What better way to kick off my 26th year than to discuss the 25 lessons I’ve learned since last year, am I right?
I’ve made it to 26 and I’ve never been prouder. I feel like now my life is really starting to take off and all the other years were preparation for the next ones acoming… The next ones acoming will be filled with stability. I’ll make sure of that. I feel like my life has been missing that. All my life has ever needed is stability.
Below, you’ll find 25 things I learned last year or already knew but have decided to stick with this year.
1) if you don’t love yourself, you won’t allow for anyone else to love you
I might take the mick out of myself, but I’m very confident in my skin, secure in myself and am very aware of who I am as a person.
2) don’t be resentful
If things don’t go the way you intially planned, or things don’t work out as you’d hoped – don’t worry.

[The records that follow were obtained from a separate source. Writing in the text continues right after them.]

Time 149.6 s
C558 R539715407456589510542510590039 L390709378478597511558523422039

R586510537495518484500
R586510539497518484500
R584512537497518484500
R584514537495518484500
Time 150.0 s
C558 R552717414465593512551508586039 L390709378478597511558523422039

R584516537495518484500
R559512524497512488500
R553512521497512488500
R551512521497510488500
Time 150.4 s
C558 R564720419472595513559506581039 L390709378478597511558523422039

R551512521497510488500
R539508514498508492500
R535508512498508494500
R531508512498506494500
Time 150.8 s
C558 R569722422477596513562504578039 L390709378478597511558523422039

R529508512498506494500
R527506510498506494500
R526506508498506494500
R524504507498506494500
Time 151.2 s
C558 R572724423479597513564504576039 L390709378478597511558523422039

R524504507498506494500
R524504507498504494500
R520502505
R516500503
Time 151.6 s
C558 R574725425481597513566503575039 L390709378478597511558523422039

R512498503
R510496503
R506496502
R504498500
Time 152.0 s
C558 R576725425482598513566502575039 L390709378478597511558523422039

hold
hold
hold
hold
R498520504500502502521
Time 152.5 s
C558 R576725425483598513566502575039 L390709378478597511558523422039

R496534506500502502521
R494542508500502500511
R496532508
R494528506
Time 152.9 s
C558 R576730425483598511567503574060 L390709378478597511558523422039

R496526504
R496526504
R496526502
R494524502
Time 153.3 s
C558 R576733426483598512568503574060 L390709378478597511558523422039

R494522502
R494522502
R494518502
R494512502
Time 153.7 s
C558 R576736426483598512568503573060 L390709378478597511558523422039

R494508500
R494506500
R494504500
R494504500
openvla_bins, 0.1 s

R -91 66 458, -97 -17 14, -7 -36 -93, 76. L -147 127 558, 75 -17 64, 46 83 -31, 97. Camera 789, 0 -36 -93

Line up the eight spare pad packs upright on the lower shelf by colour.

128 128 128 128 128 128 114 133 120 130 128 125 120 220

Don’t resent people or circumstances in your life. Everything happens for a reason.
3) what’s meant for you is yours
No one has ever missed an opportunity that was written in their book of life. The only opportunities missed are ones that weren’t meant for us in the first place.
4) be patient no matter what
Patience is everything. Take That wrote a song about it. Have a little patience. It’ll all work out in the end, don’t rush anything. God knows we’ve all tried to rush stuff to no avail.
5) actions speak louder than words
Be proactive not just literate. You’ve got to and talk. That’s the secret to a happy anything.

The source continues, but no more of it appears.